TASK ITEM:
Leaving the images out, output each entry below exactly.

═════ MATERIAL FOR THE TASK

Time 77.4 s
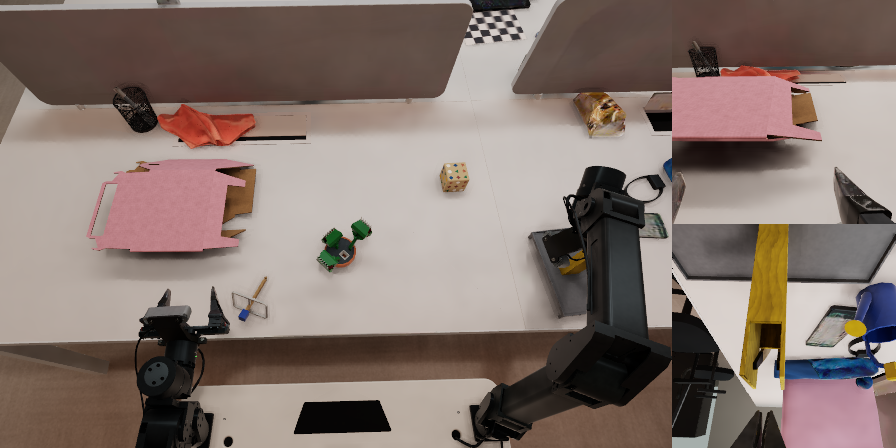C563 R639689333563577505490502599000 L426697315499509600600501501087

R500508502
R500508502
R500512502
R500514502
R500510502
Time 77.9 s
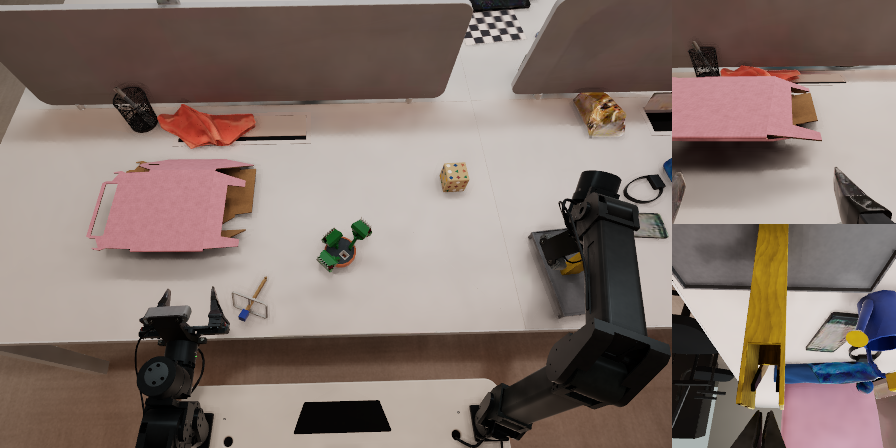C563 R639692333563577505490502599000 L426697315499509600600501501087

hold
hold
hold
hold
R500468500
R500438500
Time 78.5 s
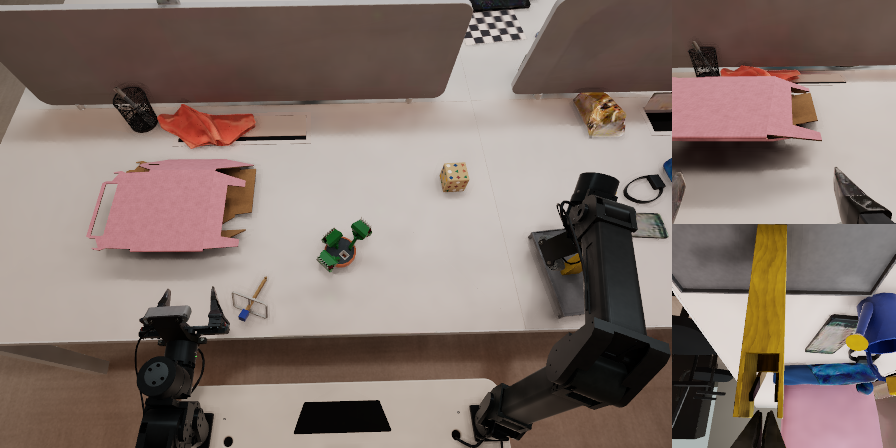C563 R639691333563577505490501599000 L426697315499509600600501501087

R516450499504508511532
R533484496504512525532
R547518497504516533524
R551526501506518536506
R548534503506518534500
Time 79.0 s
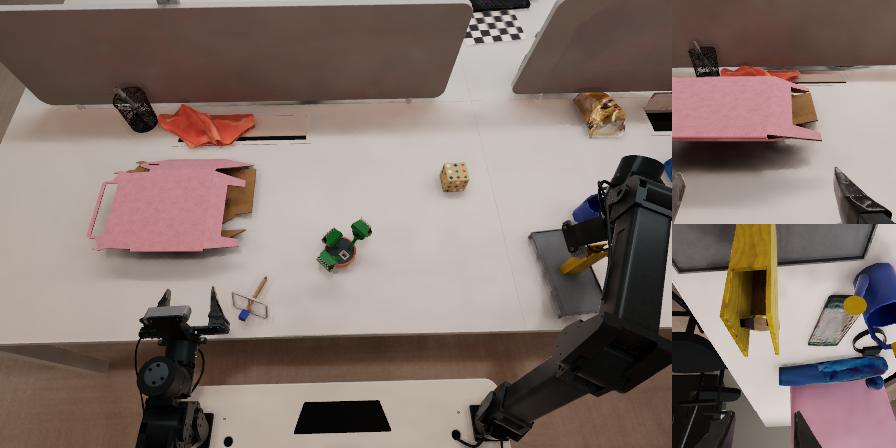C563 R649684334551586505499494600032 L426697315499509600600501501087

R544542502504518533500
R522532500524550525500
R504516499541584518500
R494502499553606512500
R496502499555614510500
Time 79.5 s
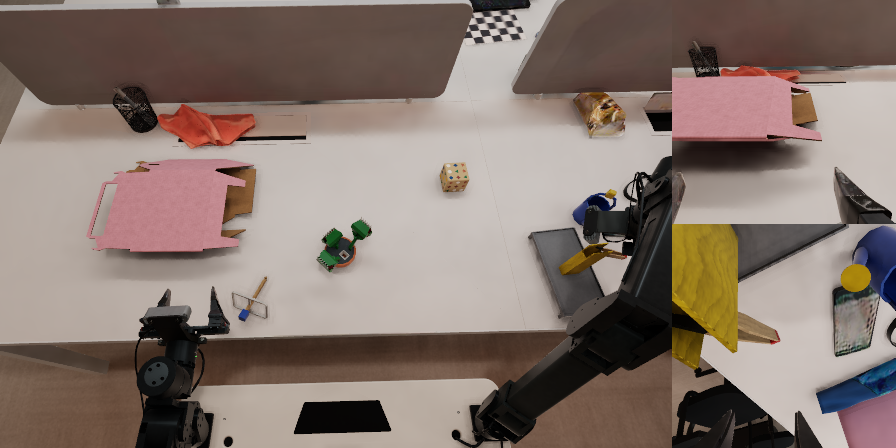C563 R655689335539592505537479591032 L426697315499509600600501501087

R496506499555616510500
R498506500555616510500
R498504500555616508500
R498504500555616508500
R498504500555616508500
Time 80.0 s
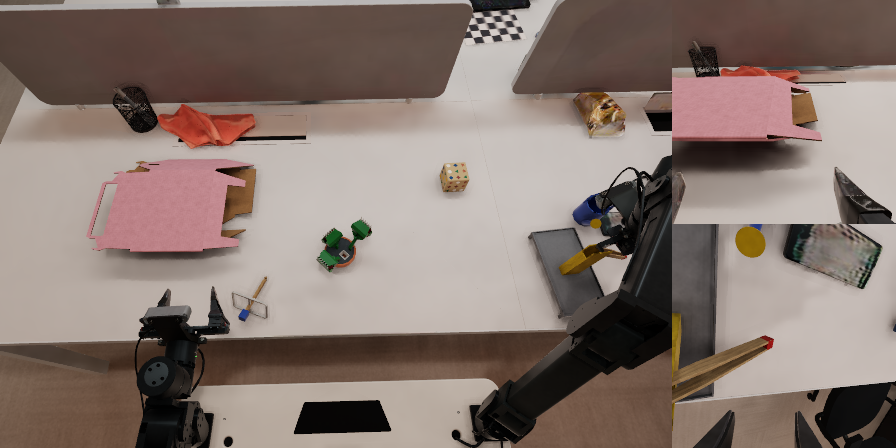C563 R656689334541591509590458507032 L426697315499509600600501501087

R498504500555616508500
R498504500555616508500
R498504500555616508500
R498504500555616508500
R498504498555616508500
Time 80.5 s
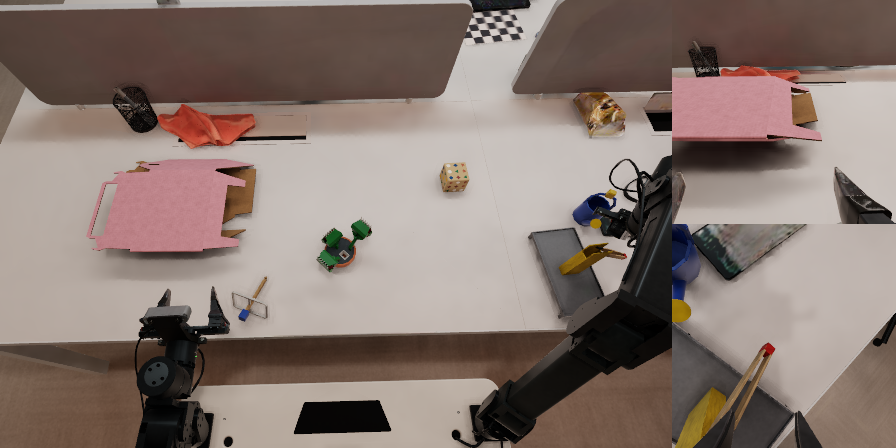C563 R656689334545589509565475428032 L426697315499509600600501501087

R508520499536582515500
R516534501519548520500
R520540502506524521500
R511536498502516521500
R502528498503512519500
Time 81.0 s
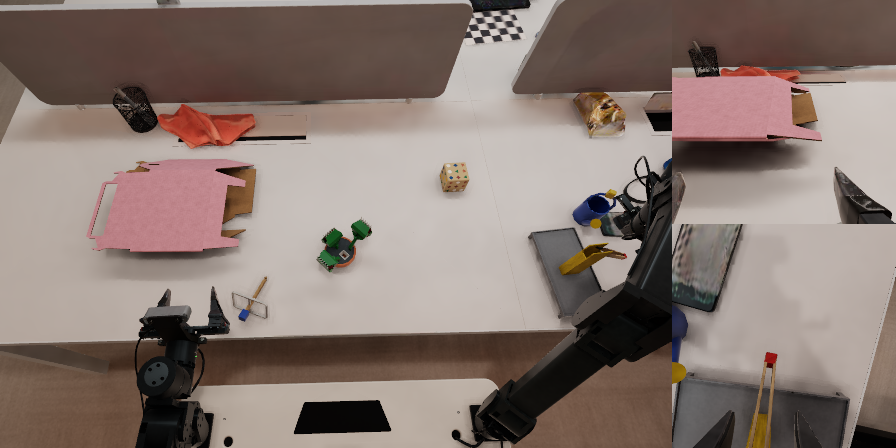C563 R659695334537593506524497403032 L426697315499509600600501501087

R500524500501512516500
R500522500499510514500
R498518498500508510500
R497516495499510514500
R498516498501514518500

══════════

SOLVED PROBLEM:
Time 77.4 s
C563 R639689333563577505490502599000 L426697315499509600600501501087

R500508502
R500508502
R500512502
R500514502
R500510502
Time 77.9 s
C563 R639692333563577505490502599000 L426697315499509600600501501087

hold
hold
hold
hold
R500468500
R500438500
Time 78.5 s
C563 R639691333563577505490501599000 L426697315499509600600501501087

R516450499504508511532
R533484496504512525532
R547518497504516533524
R551526501506518536506
R548534503506518534500
Time 79.0 s
C563 R649684334551586505499494600032 L426697315499509600600501501087

R544542502504518533500
R522532500524550525500
R504516499541584518500
R494502499553606512500
R496502499555614510500
Time 79.5 s
C563 R655689335539592505537479591032 L426697315499509600600501501087

R496506499555616510500
R498506500555616510500
R498504500555616508500
R498504500555616508500
R498504500555616508500
Time 80.0 s
C563 R656689334541591509590458507032 L426697315499509600600501501087

R498504500555616508500
R498504500555616508500
R498504500555616508500
R498504500555616508500
R498504498555616508500
Time 80.5 s
C563 R656689334545589509565475428032 L426697315499509600600501501087

R508520499536582515500
R516534501519548520500
R520540502506524521500
R511536498502516521500
R502528498503512519500
Time 81.0 s
C563 R659695334537593506524497403032 L426697315499509600600501501087

R500524500501512516500
R500522500499510514500
R498518498500508510500
R497516495499510514500
R498516498501514518500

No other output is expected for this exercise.